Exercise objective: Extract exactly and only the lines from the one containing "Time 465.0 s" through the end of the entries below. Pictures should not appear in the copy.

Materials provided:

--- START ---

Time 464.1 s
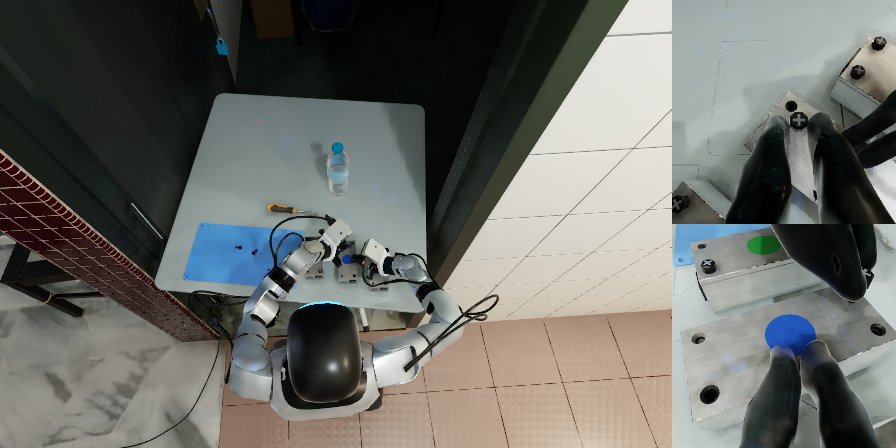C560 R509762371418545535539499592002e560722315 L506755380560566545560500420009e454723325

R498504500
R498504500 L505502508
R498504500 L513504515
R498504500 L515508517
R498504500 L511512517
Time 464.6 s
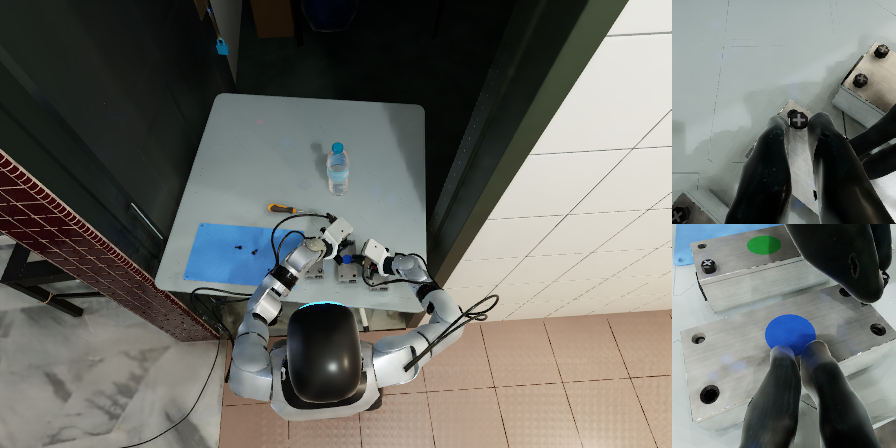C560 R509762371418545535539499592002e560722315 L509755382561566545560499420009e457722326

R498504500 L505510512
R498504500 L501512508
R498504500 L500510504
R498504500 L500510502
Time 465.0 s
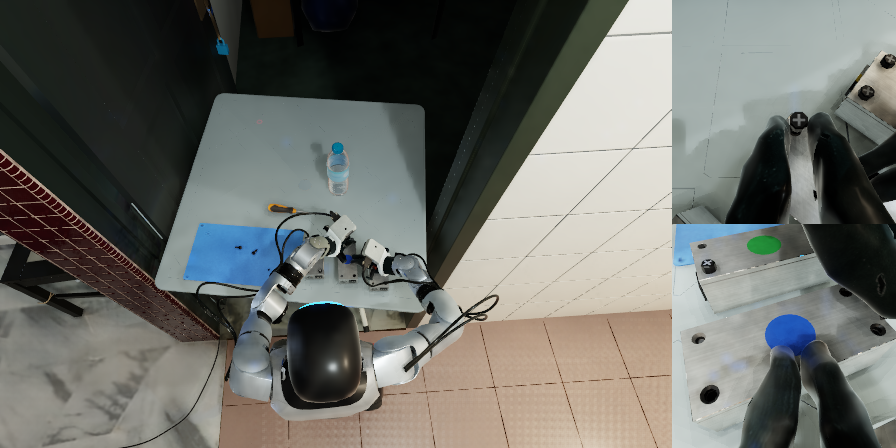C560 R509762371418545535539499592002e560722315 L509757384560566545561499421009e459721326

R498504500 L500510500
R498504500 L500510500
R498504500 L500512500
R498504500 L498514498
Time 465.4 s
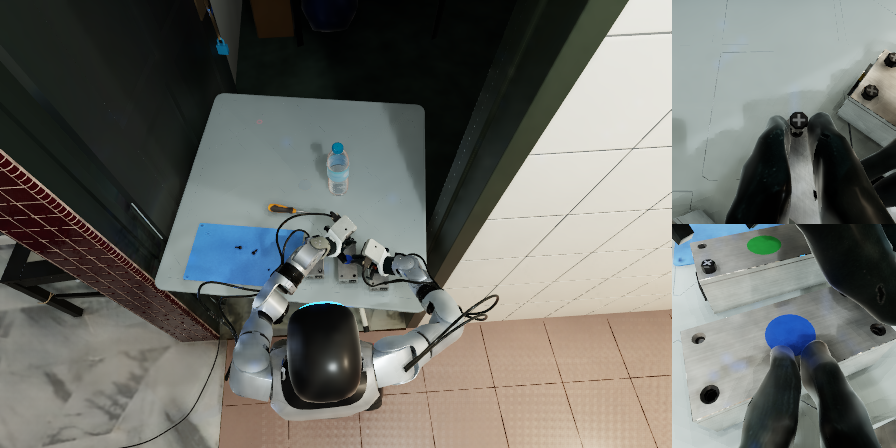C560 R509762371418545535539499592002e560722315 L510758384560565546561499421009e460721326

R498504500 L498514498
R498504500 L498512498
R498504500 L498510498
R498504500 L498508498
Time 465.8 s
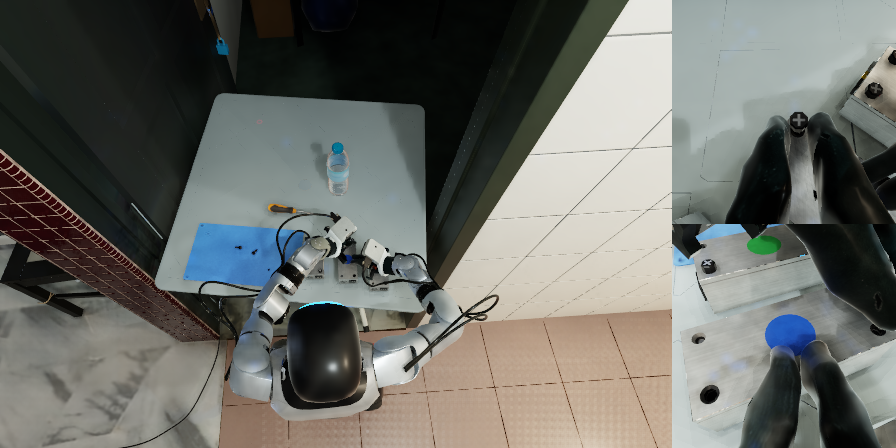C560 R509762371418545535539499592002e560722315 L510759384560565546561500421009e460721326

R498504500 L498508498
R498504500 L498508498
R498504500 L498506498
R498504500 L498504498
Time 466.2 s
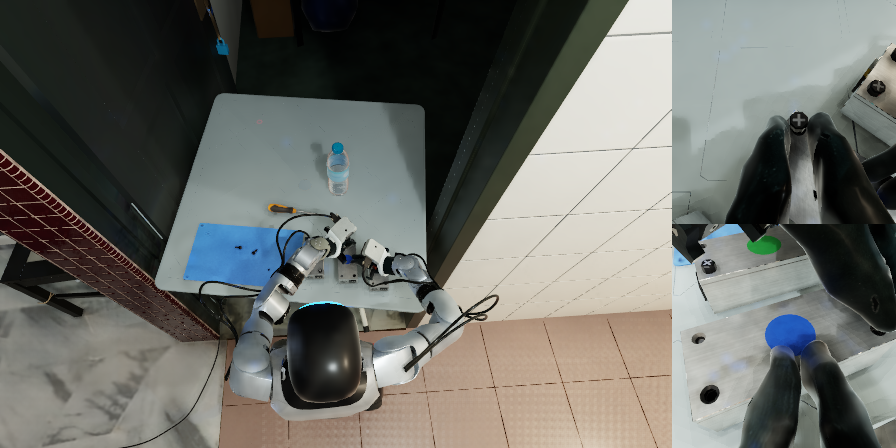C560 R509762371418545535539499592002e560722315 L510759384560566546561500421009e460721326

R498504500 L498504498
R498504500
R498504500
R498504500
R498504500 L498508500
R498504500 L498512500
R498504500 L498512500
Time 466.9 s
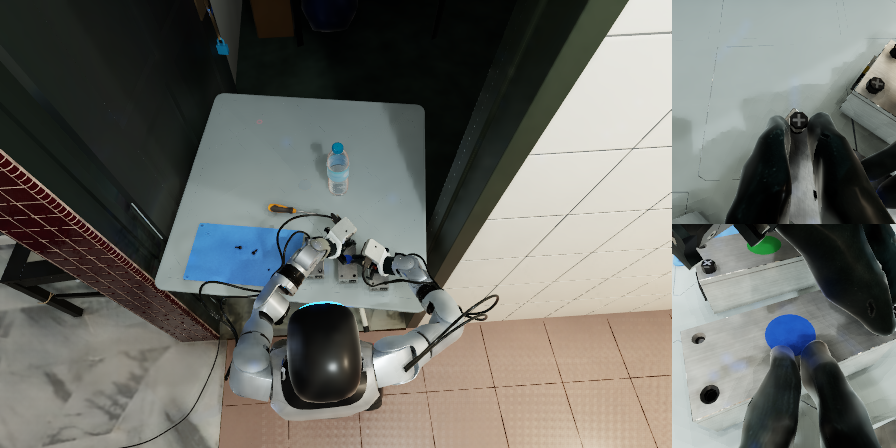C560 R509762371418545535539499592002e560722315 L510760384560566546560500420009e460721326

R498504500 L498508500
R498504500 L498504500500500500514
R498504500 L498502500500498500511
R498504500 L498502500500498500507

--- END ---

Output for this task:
Time 465.0 s
C560 R509762371418545535539499592002e560722315 L509757384560566545561499421009e459721326

R498504500 L500510500
R498504500 L500510500
R498504500 L500512500
R498504500 L498514498
Time 465.4 s
C560 R509762371418545535539499592002e560722315 L510758384560565546561499421009e460721326

R498504500 L498514498
R498504500 L498512498
R498504500 L498510498
R498504500 L498508498
Time 465.8 s
C560 R509762371418545535539499592002e560722315 L510759384560565546561500421009e460721326

R498504500 L498508498
R498504500 L498508498
R498504500 L498506498
R498504500 L498504498
Time 466.2 s
C560 R509762371418545535539499592002e560722315 L510759384560566546561500421009e460721326

R498504500 L498504498
R498504500
R498504500
R498504500
R498504500 L498508500
R498504500 L498512500
R498504500 L498512500
Time 466.9 s
C560 R509762371418545535539499592002e560722315 L510760384560566546560500420009e460721326

R498504500 L498508500
R498504500 L498504500500500500514
R498504500 L498502500500498500511
R498504500 L498502500500498500507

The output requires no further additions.